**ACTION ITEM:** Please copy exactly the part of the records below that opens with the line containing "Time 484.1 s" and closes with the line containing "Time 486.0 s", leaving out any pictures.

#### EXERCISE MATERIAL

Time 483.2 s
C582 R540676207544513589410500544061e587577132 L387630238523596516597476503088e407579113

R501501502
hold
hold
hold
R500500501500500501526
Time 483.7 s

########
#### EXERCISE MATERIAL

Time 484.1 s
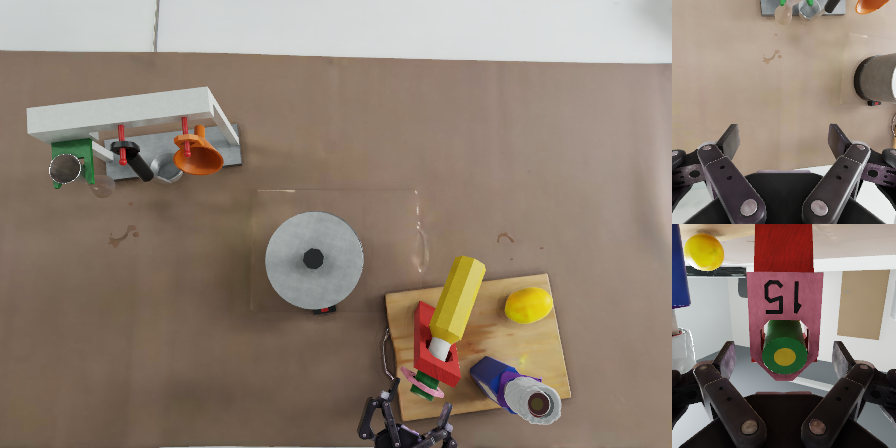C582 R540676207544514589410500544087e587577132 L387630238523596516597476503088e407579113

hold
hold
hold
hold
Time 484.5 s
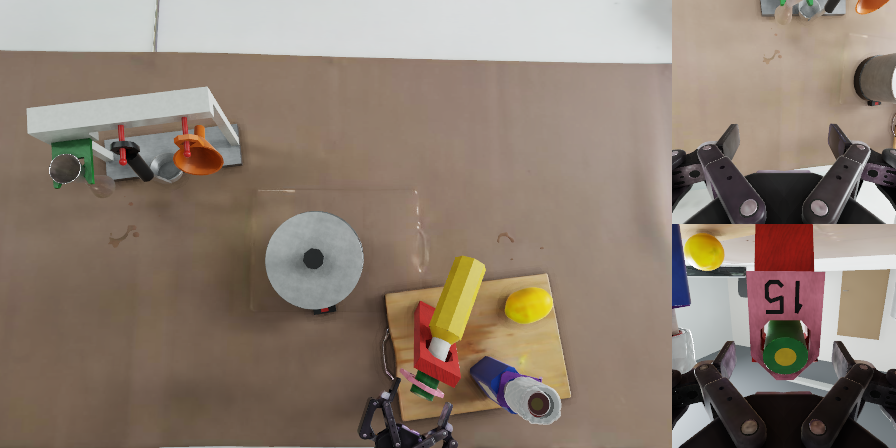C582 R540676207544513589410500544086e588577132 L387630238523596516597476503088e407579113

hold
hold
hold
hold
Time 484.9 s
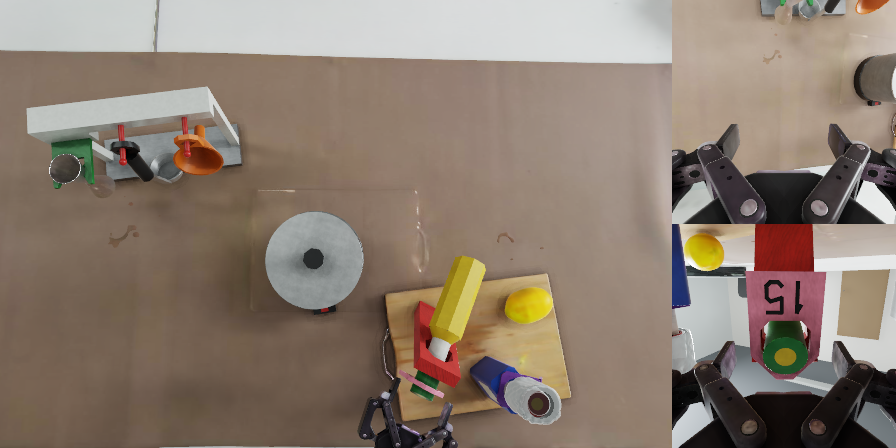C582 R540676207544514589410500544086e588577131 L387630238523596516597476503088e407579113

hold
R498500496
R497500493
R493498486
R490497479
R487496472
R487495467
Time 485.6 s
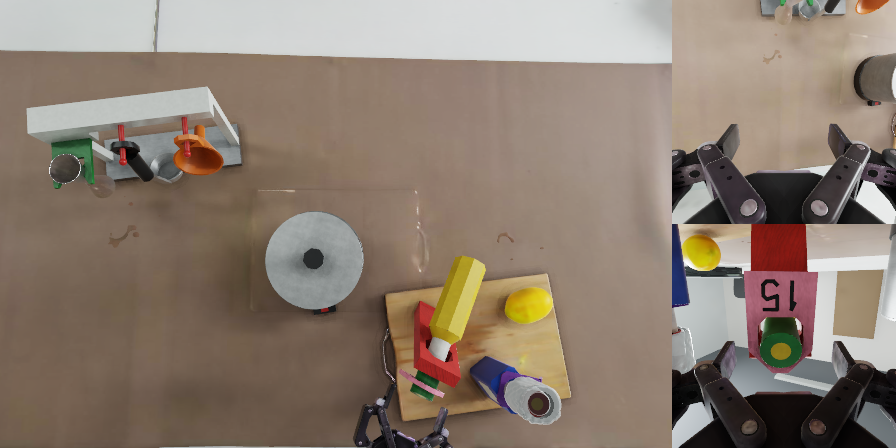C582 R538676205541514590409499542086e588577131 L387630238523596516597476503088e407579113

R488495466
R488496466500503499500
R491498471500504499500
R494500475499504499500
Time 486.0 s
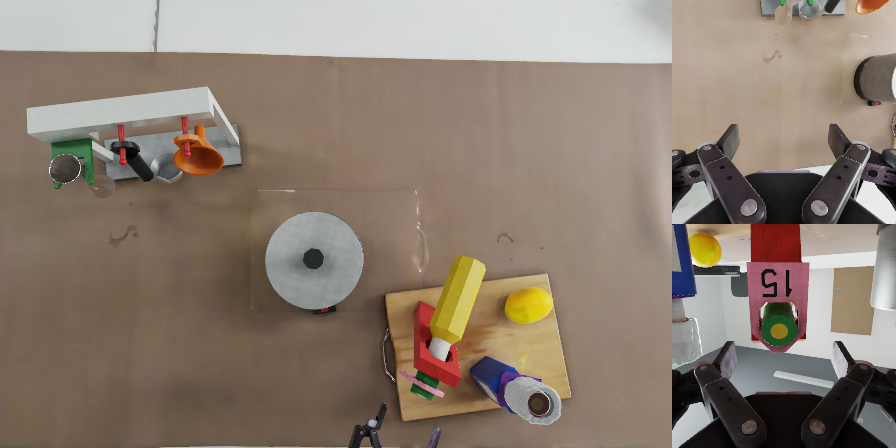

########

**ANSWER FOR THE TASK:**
Time 484.1 s
C582 R540676207544514589410500544087e587577132 L387630238523596516597476503088e407579113

hold
hold
hold
hold
Time 484.5 s
C582 R540676207544513589410500544086e588577132 L387630238523596516597476503088e407579113

hold
hold
hold
hold
Time 484.9 s
C582 R540676207544514589410500544086e588577131 L387630238523596516597476503088e407579113

hold
R498500496
R497500493
R493498486
R490497479
R487496472
R487495467
Time 485.6 s
C582 R538676205541514590409499542086e588577131 L387630238523596516597476503088e407579113

R488495466
R488496466500503499500
R491498471500504499500
R494500475499504499500
Time 486.0 s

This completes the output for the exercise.